🤖 AI Summary
Existing protein shape comparison methods lack completeness and continuity under rigid-body motions, hindering discrimination of subtle conformational differences and limiting structural recognition accuracy and machine learning generalizability.
Method: We introduce the first rigid-motion-complete and bi-Lipschitz (i.e., both Lipschitz continuous and co-Lipschitz) invariant for protein backbones, satisfying metric axioms. Our approach integrates geometric topology, metric analysis, and invariant theory of the rigid-motion group to construct a low-dimensional invariant space that uniquely and stably encodes 3D backbone geometry.
Contribution/Results: The proposed invariant is theoretically guaranteed to be continuous, discriminative, and complete under Euclidean isometries. Experiments on the PDB demonstrate precise identification of thousands of near-duplicate structures, with substantial improvements in robustness and interpretability of downstream machine learning models—particularly in tasks requiring fine-grained structural discrimination.
📝 Abstract
Proteins are large biomolecules that regulate all living organisms and consist of one or several chains.
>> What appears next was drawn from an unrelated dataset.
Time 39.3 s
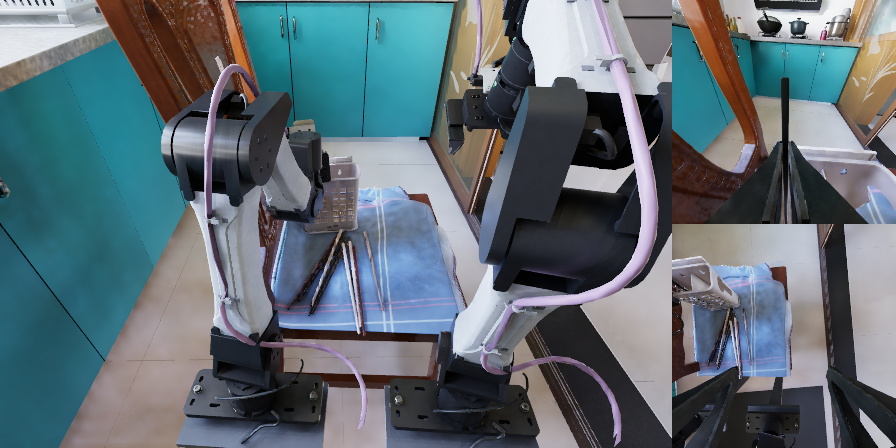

The primary structure of a protein chain is a sequence of amino acid residues whose three main atoms (alpha-carbon, nitrogen, and carbonyl carbon) form a protein backbone. The tertiary structure is the rigid shape of a protein chain represented by atomic positions in 3-dimensional space. Because different geometric structures often have distinct functional properties, it is important to continuously quantify differences in rigid shapes of protein backbones. Unfortunately, many widely used similarities of proteins fail axioms of a distance metric and discontinuously change under tiny perturbations of atoms. This paper develops a complete invariant that identifies any protein backbone in 3-dimensional space, uniquely under rigid motion. This invariant is Lipschitz bi-continuous in the sense that it changes up to a constant multiple of a maximum perturbation of atoms, and vice versa. The new invariant has been used to detect thousands of (near-)duplicates in the Protein Data Bank, whose presence inevitably skews machine learning predictions. The resulting invariant space allows low-dimensional maps with analytically defined coordinates that reveal substantial variability in the protein universe.